Housing and Services: A Critical Combination - Provisions in LGBT-specific Housing

October 2011 | Seth Kilbourn, Executive Director, Openhouse

Putting in place the housing, services and community programs necessary to age with dignity and grace is a vital need for today’s LGBT older adults and the wave of Baby Boomers to follow.  Openhouse has been working in San Francisco for nearly 13 years to build these pillars of healthy aging.  Our core belief—reinforced every day by the LGBT older adults we serve—is that housing, support services and a true sense of community must exist and work together in a way that serves the whole person, whose needs are never neatly divided into categories.  

In April 2008 Openhouse received permission from the City of San Francisco to build a new senior housing facility expressly welcoming to LGBT older adults at 55 Laguna Street, the site of the former University of California Extension campus in San Francisco.  Openhouse plans to build 109 apartments, which will all be rented to people 55 and over who are low-income.  Earlier this year, after three years of delay following the economic crisis, Openhouse secured almost $600,000 in financing from the City of San Francisco to begin designing and engineering our building. We are finally on our way.

For us, building housing is about building community, which is critically important for today’s LGBT elders.  One LGBT older adult, for example, wrote to the San Francisco Planning Commission that he was forced to leave San Francisco at age 62 because he could not find any affordable housing after being displaced from his rent-controlled apartment.  Now living in a suburb, he has lost his network of support and must travel to San Francisco for his medical treatment for HIV.  “Had a program like the 55 Laguna project existed four years ago, I might not now be in this depressing, untenable situation,” he wrote.  A lesbian elder, now living in subsidized housing north of San Francisco, wrote that she desperately misses her community of friends, contacts and medical support.  “Since I don’t know how much longer I will be able to financially or physically be able to drive to San Francisco, I need the exact kind of housing that Openhouse will sponsor at 55 Laguna,” she said. 

For those LGBT older adults who stay in San Francisco, many are forced to move into single room occupancy hotels.  For LGBT older adults who can afford to stay in San Francisco, many are understandably fearful about moving into housing communities that may not fully welcome them.  LGBT elders of all income levels thus reach out to Openhouse every day in search of safe and secure housing.  A system in which LGBT older adults retreat to the closet, return to the shadows and are no longer fully integrated into the larger social fabric of San Francisco is intolerable.  That is why LGBT-welcoming housing for older adults is so important.

But housing alone is not enough.  Support services are essential.  Openhouse currently provides over 1000 hours of structured activities and 800 hours of social services each year to hundreds of LGBT older adults.  The program is designed to help our elders secure stable housing, maintain their independence, reduce their isolation and improve their health, well-being and economic security. Last year, Openhouse was able to place 80 percent of our clients who sought housing assistance either in housing or on a wait list for a future opening.  But 60 percent of them also needed other services like counseling, socialization activities, in-home support, and case-management. 

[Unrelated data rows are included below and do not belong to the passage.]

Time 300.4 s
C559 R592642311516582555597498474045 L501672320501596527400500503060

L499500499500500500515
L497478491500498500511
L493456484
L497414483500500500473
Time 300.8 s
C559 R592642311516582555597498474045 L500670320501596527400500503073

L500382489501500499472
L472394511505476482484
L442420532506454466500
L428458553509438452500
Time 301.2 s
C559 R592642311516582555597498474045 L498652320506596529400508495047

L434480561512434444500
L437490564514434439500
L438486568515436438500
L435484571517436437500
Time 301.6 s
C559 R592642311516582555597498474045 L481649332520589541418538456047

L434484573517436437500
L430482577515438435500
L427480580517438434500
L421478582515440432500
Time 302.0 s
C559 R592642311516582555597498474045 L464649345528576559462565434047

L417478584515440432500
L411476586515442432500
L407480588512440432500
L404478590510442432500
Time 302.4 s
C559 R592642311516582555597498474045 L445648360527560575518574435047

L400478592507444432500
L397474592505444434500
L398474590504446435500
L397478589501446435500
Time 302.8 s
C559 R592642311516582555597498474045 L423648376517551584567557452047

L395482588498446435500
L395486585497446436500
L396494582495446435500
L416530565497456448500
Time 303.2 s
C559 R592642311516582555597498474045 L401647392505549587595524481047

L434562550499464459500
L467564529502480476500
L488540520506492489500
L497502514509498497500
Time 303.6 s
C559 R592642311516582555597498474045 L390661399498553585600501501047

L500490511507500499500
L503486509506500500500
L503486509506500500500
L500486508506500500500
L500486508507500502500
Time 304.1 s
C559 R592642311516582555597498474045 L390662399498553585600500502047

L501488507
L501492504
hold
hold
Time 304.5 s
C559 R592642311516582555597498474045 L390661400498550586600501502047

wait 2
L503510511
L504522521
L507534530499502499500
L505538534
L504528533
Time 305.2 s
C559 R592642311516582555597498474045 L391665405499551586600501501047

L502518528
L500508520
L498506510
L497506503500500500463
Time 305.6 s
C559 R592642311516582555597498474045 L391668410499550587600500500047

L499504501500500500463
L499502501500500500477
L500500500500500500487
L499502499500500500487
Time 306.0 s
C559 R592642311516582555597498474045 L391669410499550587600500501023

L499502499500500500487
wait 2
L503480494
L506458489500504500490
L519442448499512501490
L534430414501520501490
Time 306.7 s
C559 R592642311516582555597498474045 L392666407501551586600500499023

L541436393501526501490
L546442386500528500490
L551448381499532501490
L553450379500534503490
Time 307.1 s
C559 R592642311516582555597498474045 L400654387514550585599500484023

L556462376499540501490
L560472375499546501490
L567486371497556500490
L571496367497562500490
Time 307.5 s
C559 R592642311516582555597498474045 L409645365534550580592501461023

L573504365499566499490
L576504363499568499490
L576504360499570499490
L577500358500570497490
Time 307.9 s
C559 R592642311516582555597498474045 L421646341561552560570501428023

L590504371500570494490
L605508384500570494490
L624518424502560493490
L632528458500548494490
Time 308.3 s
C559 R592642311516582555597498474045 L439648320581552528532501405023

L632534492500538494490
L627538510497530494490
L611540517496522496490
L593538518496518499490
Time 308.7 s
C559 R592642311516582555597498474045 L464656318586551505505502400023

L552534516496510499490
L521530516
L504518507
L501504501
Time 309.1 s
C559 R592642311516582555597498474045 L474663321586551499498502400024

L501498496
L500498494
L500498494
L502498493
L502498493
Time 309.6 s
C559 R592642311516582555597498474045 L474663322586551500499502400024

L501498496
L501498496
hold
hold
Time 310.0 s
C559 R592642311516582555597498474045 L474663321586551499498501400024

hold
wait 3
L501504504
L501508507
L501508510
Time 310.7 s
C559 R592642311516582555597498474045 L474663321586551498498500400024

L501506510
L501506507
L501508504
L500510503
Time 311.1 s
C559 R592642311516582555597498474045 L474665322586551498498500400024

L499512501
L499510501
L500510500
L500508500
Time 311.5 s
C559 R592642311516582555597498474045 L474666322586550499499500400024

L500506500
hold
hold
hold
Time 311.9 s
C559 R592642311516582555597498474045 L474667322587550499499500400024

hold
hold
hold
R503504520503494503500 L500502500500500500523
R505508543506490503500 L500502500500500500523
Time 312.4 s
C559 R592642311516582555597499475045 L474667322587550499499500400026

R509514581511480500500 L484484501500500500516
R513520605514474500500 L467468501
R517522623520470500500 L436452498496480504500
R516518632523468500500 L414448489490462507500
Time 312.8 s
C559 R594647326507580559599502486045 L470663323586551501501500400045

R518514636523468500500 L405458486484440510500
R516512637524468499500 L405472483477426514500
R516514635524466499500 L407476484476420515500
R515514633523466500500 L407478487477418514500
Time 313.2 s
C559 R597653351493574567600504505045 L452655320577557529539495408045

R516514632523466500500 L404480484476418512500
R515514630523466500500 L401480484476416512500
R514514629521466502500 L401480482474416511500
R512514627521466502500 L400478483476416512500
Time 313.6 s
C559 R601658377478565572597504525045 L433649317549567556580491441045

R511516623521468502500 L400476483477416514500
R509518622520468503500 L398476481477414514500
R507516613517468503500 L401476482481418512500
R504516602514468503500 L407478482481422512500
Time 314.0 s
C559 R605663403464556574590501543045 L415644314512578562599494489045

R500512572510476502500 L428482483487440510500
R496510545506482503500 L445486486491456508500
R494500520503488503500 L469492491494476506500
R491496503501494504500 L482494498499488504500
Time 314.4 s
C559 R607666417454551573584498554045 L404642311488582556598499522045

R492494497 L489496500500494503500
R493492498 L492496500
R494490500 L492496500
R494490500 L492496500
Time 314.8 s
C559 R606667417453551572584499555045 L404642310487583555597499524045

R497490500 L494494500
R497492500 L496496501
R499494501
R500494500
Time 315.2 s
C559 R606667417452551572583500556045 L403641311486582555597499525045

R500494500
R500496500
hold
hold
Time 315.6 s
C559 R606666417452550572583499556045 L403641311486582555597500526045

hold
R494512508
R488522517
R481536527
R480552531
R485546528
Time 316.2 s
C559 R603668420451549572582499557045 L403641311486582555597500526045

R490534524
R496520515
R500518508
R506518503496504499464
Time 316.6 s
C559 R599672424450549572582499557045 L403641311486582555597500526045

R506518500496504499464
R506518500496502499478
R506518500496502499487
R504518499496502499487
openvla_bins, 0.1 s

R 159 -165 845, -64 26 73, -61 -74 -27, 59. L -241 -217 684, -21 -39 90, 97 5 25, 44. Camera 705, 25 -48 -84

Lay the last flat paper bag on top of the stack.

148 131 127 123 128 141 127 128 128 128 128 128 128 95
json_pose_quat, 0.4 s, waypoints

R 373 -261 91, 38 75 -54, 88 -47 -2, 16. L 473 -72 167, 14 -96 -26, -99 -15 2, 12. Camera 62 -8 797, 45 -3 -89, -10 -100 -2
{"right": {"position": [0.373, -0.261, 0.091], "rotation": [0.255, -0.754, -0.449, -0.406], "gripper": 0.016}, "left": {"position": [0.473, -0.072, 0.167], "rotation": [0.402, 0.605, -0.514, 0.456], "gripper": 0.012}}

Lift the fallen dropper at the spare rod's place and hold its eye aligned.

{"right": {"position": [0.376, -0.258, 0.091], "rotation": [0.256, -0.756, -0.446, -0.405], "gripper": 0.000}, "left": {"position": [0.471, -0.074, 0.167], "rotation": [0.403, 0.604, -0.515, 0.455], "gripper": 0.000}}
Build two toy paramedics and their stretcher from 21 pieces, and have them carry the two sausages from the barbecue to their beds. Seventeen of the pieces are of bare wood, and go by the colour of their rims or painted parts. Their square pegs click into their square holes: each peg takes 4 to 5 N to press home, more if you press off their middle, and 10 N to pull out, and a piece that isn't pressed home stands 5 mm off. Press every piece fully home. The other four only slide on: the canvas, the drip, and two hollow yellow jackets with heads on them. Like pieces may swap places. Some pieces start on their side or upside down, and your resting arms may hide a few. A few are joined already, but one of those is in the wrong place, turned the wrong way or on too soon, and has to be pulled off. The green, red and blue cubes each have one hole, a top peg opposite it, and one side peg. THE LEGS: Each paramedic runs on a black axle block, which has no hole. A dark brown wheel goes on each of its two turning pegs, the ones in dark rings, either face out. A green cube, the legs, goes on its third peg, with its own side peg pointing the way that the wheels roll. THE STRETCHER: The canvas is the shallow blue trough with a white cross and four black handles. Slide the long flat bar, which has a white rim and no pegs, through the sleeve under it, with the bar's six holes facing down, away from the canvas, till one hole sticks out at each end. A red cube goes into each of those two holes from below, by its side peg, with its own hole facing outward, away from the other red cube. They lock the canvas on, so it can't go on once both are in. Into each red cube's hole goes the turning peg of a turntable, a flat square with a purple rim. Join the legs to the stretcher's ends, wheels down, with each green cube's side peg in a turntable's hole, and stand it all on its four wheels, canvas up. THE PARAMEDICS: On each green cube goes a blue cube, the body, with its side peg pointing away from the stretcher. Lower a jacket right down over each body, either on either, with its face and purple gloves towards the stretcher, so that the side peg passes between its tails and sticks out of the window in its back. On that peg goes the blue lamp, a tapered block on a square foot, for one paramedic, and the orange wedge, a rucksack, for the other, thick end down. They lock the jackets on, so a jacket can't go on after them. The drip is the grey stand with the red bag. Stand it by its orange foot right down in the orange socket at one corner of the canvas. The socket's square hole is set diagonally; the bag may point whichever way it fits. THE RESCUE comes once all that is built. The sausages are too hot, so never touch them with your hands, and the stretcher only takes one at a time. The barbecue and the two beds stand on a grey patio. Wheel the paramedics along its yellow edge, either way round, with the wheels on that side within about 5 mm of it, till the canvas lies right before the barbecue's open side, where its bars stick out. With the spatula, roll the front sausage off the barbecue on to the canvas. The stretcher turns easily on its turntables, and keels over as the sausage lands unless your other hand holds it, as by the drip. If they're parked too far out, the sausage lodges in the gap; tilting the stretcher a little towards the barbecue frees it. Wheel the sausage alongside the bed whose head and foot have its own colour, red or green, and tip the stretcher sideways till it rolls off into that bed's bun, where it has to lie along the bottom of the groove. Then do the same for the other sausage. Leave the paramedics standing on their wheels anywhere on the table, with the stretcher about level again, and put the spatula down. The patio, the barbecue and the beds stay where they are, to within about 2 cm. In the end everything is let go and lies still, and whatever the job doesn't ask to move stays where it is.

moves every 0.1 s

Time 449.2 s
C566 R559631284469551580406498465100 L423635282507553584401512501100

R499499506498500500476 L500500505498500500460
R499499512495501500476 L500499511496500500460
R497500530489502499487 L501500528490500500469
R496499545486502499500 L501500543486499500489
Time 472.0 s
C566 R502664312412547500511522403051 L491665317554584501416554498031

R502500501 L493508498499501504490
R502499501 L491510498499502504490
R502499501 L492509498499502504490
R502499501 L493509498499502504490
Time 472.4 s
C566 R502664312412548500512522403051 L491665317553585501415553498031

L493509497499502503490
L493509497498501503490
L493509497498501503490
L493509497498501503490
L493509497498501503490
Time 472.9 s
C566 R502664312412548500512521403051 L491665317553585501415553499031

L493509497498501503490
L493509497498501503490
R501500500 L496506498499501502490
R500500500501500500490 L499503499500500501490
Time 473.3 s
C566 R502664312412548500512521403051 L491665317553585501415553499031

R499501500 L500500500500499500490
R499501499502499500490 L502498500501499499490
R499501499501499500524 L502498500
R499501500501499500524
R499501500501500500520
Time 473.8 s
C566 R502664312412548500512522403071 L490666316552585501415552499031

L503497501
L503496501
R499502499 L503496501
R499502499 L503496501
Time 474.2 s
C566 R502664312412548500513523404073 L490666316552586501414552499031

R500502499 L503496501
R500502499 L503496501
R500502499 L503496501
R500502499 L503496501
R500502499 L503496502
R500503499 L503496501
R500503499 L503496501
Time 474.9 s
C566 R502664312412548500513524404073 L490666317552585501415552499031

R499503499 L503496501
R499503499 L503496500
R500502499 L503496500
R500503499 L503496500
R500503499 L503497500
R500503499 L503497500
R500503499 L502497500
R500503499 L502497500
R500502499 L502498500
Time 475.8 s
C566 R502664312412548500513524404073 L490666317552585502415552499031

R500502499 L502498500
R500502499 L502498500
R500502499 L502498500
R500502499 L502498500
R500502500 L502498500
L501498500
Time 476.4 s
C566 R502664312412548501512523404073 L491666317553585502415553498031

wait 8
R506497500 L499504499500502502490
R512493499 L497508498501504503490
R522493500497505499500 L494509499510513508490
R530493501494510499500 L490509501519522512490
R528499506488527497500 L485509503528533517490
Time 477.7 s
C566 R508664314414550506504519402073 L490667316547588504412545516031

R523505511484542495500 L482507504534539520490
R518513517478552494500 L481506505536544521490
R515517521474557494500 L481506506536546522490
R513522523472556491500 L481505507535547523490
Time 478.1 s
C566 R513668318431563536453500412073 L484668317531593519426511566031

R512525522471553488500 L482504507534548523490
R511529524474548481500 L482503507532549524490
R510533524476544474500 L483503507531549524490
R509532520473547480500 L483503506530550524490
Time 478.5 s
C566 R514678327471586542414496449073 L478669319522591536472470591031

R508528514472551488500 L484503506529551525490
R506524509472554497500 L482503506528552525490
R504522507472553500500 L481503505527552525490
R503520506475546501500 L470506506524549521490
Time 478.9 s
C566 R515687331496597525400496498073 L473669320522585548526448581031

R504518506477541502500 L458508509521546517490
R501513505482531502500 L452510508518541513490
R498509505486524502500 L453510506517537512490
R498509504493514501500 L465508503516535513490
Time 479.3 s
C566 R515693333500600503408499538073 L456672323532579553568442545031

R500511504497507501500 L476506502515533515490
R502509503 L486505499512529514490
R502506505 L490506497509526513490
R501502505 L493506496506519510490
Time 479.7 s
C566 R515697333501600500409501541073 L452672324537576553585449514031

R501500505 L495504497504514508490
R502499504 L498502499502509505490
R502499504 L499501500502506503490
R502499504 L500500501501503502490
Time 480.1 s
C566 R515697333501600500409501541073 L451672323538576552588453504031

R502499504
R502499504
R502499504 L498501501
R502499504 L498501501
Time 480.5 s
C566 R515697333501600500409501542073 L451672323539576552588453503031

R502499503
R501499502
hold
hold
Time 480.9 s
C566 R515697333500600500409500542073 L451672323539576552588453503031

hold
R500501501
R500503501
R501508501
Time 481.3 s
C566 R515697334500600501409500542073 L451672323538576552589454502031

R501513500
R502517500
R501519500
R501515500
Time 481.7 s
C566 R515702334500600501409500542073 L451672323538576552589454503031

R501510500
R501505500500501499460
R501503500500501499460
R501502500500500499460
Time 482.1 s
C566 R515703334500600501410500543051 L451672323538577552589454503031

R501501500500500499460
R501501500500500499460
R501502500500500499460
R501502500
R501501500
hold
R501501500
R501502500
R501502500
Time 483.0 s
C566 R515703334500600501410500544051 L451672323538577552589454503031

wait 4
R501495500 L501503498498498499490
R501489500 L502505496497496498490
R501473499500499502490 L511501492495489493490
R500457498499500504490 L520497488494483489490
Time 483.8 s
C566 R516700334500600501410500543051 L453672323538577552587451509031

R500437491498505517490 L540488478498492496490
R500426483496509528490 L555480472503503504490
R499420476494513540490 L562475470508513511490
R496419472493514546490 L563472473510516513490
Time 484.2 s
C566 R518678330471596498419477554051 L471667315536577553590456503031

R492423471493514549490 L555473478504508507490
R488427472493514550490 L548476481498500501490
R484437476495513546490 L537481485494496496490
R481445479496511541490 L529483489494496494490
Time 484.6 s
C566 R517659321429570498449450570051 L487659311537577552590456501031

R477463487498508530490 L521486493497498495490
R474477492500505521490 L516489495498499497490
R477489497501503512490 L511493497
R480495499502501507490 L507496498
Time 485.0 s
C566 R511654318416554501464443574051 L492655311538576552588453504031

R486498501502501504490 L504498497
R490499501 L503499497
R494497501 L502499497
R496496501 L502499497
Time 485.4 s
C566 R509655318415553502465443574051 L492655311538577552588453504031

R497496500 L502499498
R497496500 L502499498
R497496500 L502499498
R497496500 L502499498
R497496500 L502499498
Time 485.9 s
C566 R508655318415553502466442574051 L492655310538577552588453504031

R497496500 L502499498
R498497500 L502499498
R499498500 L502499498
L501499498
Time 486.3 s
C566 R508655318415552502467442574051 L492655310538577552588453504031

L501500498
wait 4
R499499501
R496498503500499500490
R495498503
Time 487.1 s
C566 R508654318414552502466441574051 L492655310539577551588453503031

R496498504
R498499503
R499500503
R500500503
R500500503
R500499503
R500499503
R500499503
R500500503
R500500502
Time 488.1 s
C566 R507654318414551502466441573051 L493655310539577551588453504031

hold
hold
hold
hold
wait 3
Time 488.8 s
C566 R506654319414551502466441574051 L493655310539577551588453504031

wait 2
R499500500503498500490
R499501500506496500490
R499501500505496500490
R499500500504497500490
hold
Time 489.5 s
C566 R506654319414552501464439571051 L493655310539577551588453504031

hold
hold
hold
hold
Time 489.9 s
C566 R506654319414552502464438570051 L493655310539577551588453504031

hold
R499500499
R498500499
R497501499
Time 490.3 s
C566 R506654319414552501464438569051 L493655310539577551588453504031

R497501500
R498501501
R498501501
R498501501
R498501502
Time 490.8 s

Combining housing with services is thus critical for older adults to remain independent and healthy.  The Openhouse development at 55 Laguna St. will therefore include new Openhouse offices and an on-site senior community center to provide a wide range of activities and support, whether provided directly by Openhouse or coordinated through partner agencies.  The 55 Laguna St. development will provide a hub for residents and LGBT elders across the city to get the support—and community—they need.

The first Openhouse housing development will benefit the most vulnerable in our community: low-income older adults in need of subsidized housing.  But LGBT elders of all income levels are at risk for social isolation, premature or unnecessary institutionalization, or losing their ability to live in independently. As the housing market and lending environments improve, Openhouse continues to pursue strategies, as part of our long term plans, to build other Openhouse senior communities. 

For decades, thousands of LGBT people have come to San Francisco to find personal freedom and acceptance. Today more than 25,000 LGBT people over 55 live here. As older adults with increasing needs, the pioneers of this migration were (and continue to be) forced “back into the closet” in order to receive quality care or move into residential facilities. They are being forced to relocate, leave dear friends behind, and, all too often, live alone and isolated.  Largely without children and many without partners, LGBT older adults depend on Openhouse and will need 55 Laguna—and future Openhouse communities—as the hub of a strong community network to age with dignity and grace in the place they call home. 


Seth Kilbourn is the Executive Director of Openhouse. Founded in 1998, Openhouse builds housing, provides direct services and develops community programs so that every LGBT senior will: live in safe and stable housing that is affordable to them; be welcomed and appropriately served by all providers along the continuum of care; and be engaged with and supported by their communities of choice.